Richard Zemel is a Professor and Machine Learning Research Chair in the Department of Computer Science at the University of Toronto. He will be joining the faculty in the Computer Science Department at Columbia University this summer. He is a Co-Founder and the Research Director of the Vector Institute for Artificial Intelligence. His awards include an NVIDIA Pioneers of AI Award, an ONR Young Investigator Award, a CIFAR AI Chair, and two NSERC Discovery Accelerators. Richard is on the Advisory Board of the Neural Information Processing Society. Professor Zemel current research interests include learning useful representations of data without any supervision, algorithmic fairness, learning with little data, and graph-based machine learning. His research is supported by grants from NSERC, CIFAR, Microsoft, Google, Samsung, DARPA, and iARPA.

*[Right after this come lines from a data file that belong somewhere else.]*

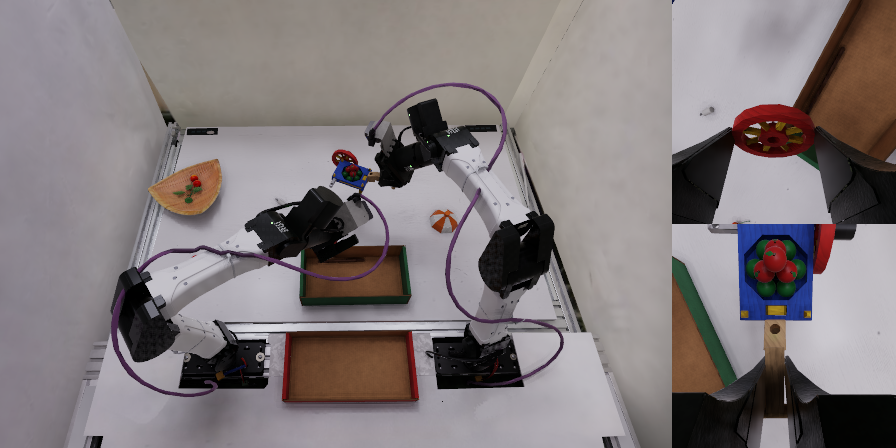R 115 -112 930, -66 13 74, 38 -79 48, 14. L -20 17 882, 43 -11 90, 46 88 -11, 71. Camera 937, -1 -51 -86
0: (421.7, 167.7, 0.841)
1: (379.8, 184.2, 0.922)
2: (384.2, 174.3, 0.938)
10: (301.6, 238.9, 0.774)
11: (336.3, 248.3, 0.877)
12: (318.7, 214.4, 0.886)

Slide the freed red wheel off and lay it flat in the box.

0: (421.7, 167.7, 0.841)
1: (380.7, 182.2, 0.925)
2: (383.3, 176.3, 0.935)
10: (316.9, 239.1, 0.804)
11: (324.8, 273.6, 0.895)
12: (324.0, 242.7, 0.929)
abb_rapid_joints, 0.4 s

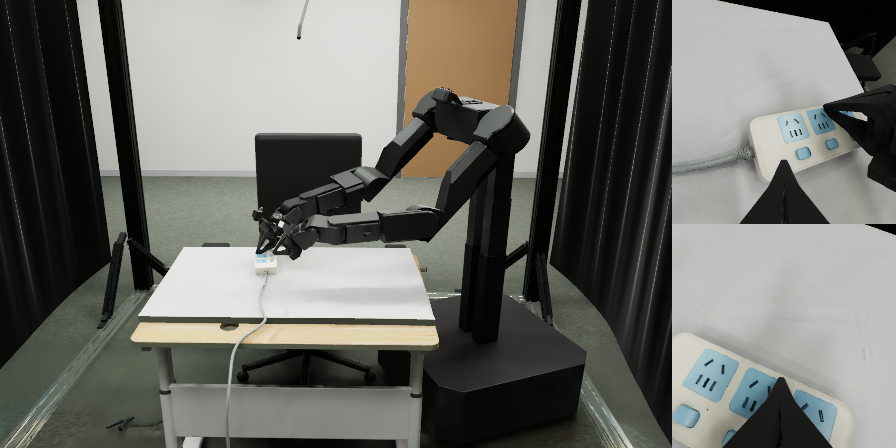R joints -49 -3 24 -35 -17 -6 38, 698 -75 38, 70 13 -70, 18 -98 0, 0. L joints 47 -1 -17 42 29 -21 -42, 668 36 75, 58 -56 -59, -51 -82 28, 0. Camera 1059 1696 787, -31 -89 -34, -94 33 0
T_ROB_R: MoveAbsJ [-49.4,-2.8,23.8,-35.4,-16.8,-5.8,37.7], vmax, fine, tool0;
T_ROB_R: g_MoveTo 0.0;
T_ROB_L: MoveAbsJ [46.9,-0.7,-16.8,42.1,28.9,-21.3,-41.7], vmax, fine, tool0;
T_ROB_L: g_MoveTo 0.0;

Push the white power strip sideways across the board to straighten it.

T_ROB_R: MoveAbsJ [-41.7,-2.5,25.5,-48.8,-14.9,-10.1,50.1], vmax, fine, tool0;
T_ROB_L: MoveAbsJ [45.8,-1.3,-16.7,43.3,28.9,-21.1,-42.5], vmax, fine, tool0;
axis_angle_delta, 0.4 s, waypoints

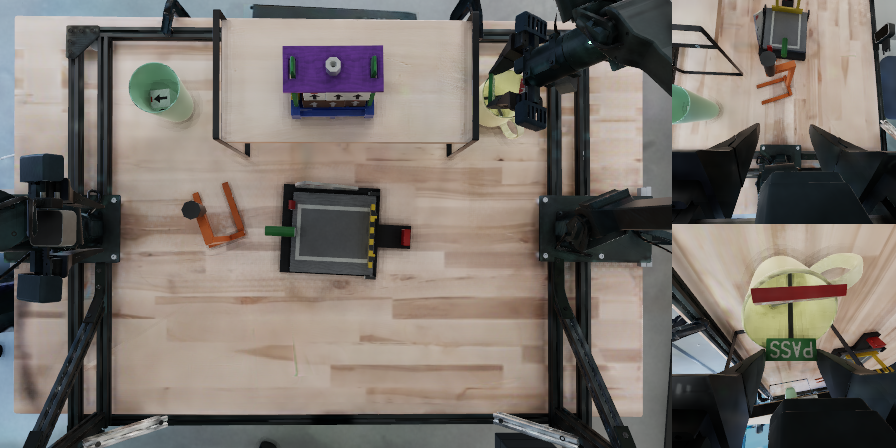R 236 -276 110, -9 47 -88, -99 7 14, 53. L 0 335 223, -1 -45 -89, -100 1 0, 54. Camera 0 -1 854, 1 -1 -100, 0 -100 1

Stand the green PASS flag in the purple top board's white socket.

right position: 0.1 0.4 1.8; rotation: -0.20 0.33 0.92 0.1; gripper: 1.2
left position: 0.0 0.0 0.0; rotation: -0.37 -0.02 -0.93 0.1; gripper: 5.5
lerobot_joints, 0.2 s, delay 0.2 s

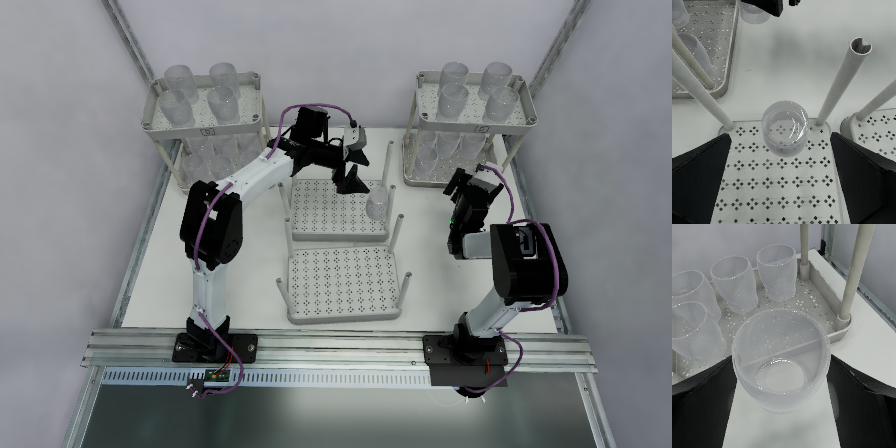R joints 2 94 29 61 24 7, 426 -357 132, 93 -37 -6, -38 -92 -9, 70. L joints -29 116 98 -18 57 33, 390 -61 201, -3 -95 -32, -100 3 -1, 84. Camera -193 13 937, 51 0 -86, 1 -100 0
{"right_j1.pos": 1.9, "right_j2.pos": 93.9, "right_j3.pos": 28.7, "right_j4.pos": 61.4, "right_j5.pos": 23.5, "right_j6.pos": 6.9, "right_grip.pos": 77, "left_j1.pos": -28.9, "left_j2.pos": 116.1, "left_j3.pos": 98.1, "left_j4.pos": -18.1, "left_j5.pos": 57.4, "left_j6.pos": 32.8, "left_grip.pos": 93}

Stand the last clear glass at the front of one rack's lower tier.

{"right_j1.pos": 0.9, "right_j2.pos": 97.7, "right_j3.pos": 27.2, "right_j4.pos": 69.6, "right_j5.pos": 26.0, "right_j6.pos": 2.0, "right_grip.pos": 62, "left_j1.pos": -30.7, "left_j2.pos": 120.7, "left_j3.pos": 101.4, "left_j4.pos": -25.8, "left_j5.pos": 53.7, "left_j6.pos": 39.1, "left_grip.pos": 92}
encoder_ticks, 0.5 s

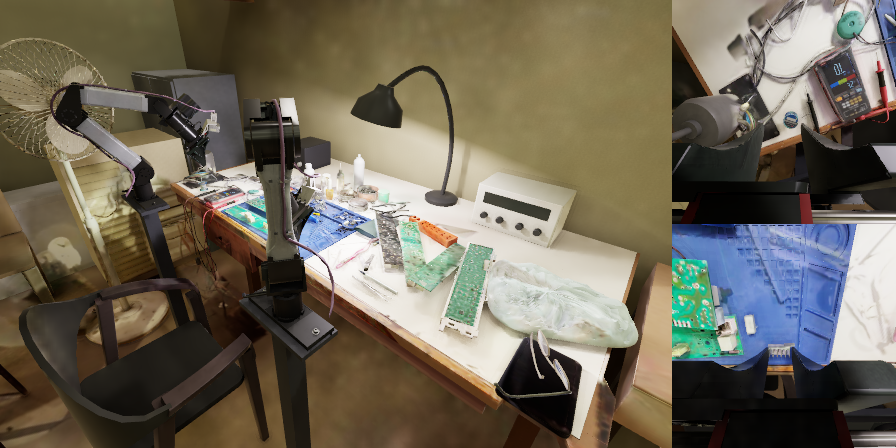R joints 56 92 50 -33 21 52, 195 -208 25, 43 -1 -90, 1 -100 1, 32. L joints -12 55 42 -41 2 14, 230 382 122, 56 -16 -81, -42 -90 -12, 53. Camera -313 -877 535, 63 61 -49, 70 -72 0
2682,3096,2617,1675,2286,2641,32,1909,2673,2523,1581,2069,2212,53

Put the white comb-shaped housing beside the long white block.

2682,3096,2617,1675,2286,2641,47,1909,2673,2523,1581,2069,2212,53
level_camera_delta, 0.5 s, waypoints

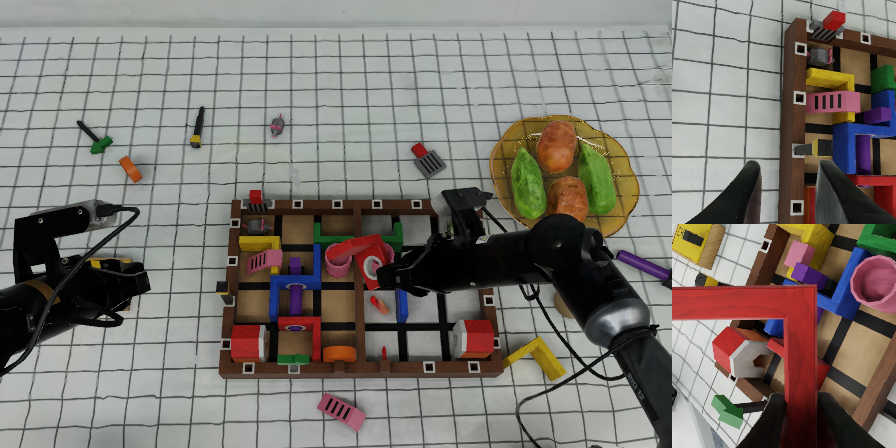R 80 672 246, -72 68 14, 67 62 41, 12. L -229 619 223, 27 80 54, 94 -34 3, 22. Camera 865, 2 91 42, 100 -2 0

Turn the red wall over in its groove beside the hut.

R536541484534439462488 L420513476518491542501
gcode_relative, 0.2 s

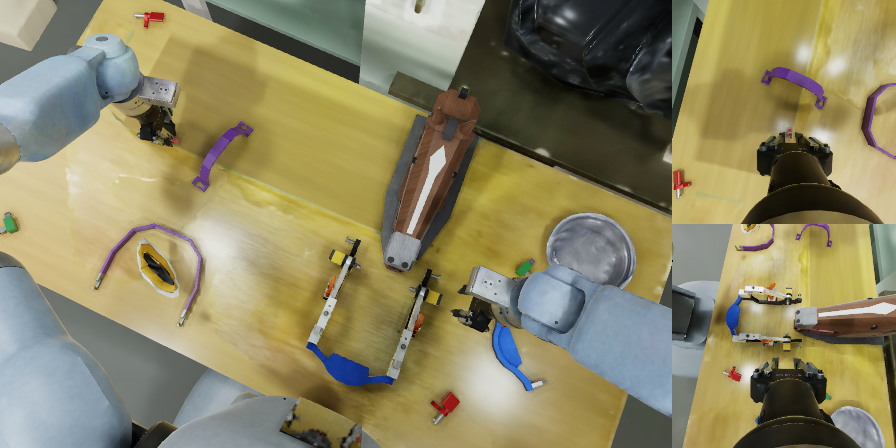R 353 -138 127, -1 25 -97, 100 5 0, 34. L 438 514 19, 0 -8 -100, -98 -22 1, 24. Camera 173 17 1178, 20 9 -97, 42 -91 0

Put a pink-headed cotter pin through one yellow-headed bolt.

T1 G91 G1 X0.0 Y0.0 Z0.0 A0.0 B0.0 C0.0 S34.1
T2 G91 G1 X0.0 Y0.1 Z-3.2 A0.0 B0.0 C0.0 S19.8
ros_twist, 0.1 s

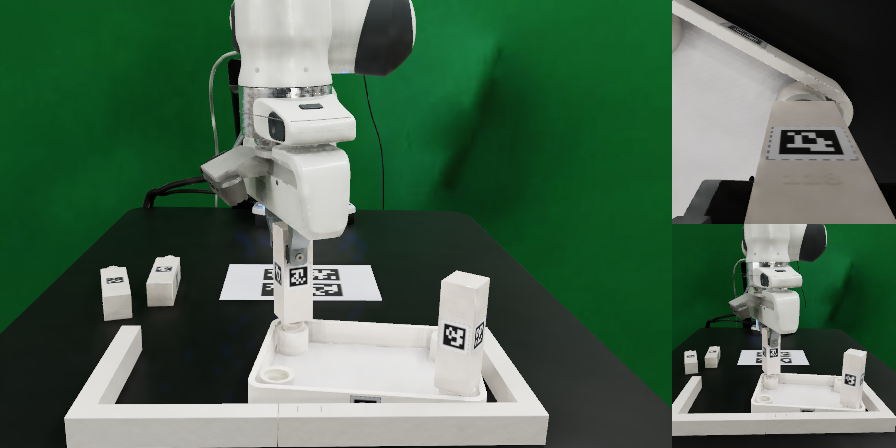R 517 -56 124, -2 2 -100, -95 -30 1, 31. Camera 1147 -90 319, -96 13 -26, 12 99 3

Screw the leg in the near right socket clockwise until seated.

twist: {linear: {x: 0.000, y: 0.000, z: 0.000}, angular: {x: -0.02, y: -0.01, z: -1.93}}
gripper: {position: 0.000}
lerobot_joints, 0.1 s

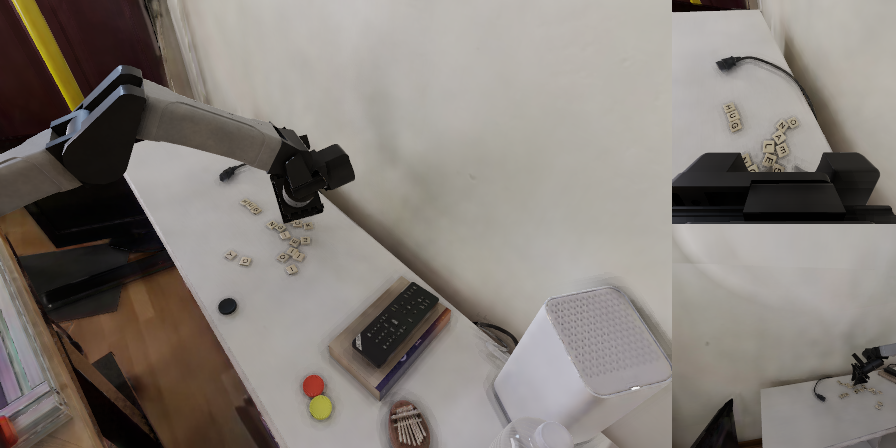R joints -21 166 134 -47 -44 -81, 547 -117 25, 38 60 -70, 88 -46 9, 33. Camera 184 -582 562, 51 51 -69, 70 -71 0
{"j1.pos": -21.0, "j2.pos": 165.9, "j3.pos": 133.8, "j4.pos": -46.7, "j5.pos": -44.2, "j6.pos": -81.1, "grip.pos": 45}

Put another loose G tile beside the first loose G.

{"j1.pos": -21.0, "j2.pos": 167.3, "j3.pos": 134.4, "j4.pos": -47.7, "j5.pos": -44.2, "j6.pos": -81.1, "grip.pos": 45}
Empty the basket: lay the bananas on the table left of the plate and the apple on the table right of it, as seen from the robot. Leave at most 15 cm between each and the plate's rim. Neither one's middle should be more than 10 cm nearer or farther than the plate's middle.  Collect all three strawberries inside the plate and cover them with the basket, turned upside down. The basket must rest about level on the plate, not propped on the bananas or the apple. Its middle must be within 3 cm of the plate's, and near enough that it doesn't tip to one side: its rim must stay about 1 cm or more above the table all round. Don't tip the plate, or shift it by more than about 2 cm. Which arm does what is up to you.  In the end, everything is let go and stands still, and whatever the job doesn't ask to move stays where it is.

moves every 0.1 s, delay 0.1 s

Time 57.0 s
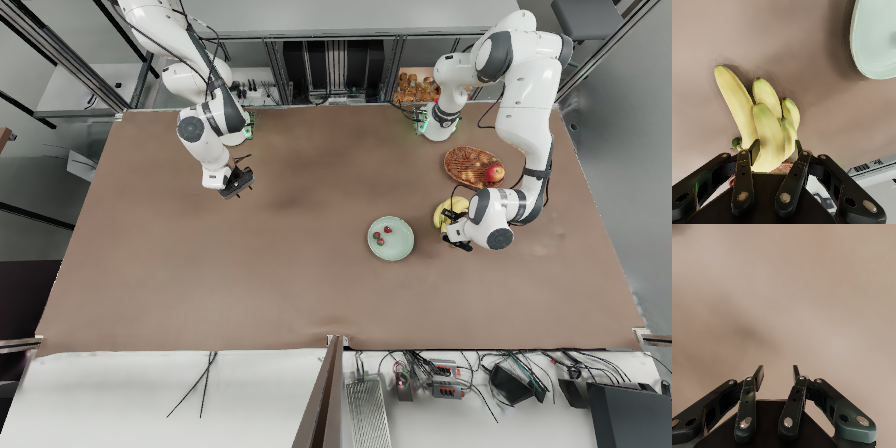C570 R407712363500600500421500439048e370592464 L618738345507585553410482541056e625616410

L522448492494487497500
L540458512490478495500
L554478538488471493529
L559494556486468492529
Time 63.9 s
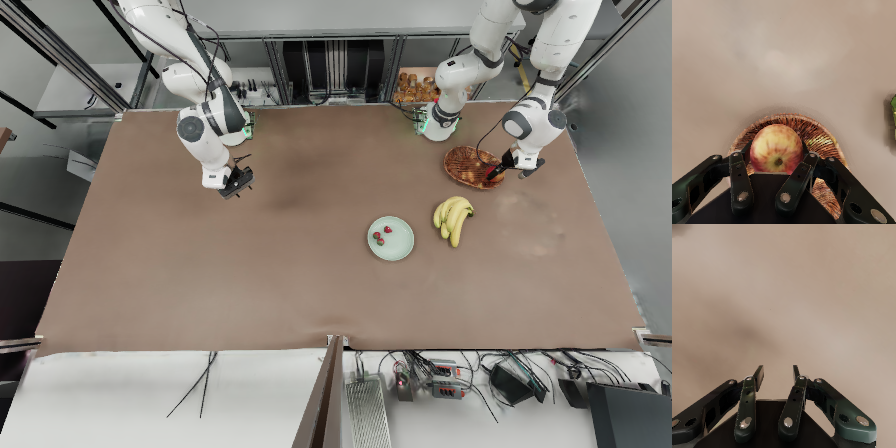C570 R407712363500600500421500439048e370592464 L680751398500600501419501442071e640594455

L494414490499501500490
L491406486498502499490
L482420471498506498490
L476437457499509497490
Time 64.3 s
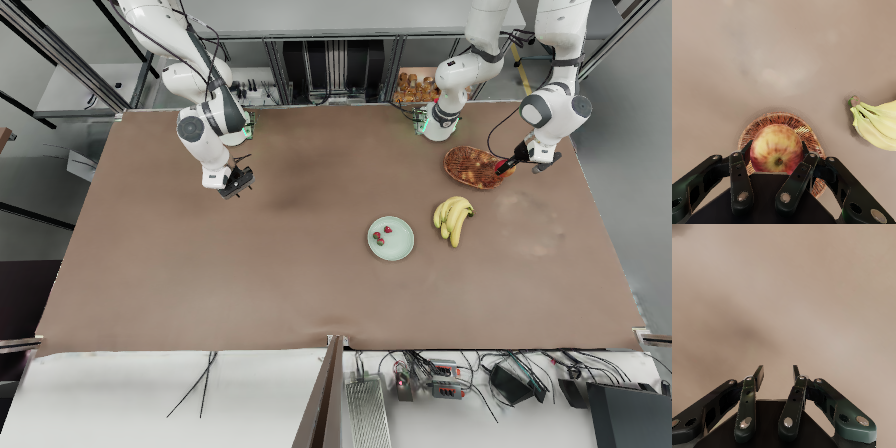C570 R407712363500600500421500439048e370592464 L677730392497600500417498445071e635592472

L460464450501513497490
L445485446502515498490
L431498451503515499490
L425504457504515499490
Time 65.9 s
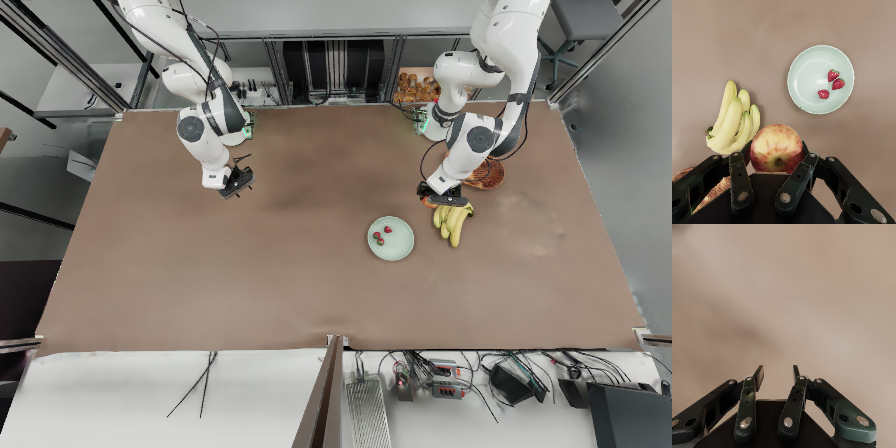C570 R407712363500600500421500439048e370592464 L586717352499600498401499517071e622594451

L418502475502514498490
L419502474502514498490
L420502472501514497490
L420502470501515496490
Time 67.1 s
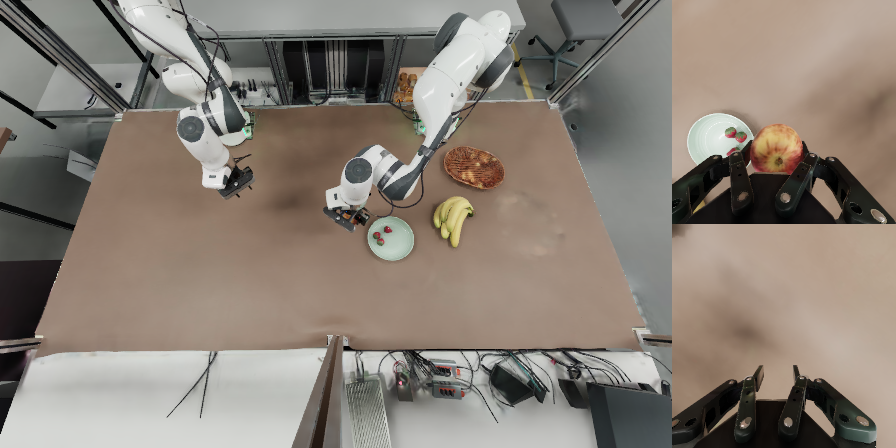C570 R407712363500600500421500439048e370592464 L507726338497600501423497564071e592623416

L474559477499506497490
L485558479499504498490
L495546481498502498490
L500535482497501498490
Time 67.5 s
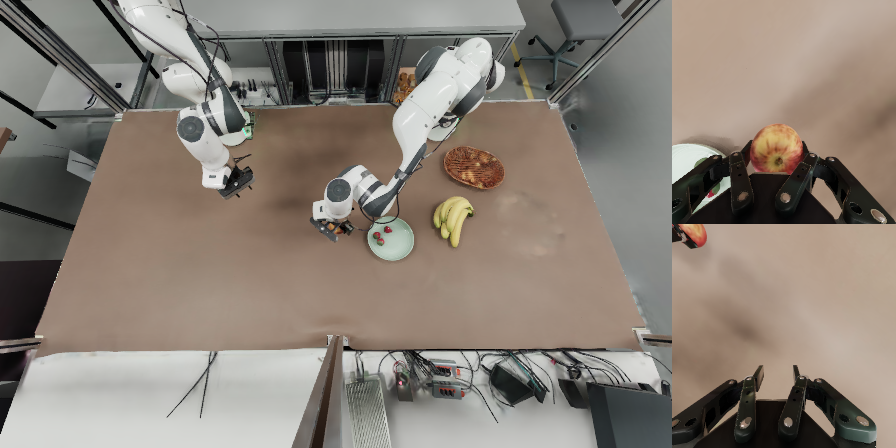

The last few years have seen significant advances and real-world applications in machine learning and artificial intelligence, which have also led to a myriad of challenges. In this talk I will focus on three fundamental issues that confront our attempts to build flexible and effective ML systems. How can new tasks be learned readily, with relatively few examples? How can these systems maintain strong performance as the environment they are operating in differs from the training environment? I will discuss current approaches to these problems, and some surprising links to a third problem: how can these systems avoid discriminating against individuals or groups? I will highlight their successes and also current limitations and open problems.